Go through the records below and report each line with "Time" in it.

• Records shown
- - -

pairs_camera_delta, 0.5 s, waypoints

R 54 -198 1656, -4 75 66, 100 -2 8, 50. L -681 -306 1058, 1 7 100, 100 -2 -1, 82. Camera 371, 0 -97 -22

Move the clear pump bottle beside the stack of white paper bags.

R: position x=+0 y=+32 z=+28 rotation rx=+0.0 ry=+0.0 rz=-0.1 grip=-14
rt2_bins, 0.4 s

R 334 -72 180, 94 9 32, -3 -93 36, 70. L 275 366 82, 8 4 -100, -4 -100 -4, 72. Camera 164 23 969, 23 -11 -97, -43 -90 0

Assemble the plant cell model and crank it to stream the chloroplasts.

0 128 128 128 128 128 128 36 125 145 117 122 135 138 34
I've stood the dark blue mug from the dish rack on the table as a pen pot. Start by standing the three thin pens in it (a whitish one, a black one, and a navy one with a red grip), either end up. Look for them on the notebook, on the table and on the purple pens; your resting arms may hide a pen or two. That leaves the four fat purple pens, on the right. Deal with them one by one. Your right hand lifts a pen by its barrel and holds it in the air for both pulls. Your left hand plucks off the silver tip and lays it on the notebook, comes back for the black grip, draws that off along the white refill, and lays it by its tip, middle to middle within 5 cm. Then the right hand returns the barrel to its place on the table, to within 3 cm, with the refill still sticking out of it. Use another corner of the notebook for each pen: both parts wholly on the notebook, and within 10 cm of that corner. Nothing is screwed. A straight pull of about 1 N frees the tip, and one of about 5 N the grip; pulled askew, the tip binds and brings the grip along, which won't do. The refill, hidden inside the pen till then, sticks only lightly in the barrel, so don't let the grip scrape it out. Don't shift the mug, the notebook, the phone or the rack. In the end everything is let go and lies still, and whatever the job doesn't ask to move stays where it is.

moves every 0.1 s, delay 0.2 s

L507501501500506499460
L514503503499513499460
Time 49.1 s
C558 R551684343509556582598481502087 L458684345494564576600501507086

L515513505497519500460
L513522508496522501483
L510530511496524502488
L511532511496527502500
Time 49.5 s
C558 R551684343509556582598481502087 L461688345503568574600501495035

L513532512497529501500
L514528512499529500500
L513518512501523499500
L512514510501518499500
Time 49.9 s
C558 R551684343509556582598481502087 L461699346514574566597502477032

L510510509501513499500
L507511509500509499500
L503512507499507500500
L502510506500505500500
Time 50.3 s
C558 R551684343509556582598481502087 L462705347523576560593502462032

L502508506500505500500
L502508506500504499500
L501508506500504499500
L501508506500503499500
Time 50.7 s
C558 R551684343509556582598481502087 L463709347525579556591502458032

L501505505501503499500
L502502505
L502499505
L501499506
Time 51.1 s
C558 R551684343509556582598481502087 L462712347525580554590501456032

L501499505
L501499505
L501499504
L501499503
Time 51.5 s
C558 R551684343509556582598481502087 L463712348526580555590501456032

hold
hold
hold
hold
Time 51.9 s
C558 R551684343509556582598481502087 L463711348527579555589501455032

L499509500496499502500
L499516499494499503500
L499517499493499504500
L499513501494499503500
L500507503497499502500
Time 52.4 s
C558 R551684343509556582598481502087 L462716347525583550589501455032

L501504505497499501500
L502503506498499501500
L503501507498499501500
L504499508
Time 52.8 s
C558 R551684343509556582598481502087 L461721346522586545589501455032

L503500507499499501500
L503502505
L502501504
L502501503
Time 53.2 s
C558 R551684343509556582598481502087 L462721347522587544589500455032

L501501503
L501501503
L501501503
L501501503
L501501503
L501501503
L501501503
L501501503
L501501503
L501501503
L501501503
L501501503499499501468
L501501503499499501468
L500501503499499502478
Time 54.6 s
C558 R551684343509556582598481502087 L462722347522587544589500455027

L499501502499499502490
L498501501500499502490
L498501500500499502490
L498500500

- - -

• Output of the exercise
Time 49.1 s
Time 49.5 s
Time 49.9 s
Time 50.3 s
Time 50.7 s
Time 51.1 s
Time 51.5 s
Time 51.9 s
Time 52.4 s
Time 52.8 s
Time 53.2 s
Time 54.6 s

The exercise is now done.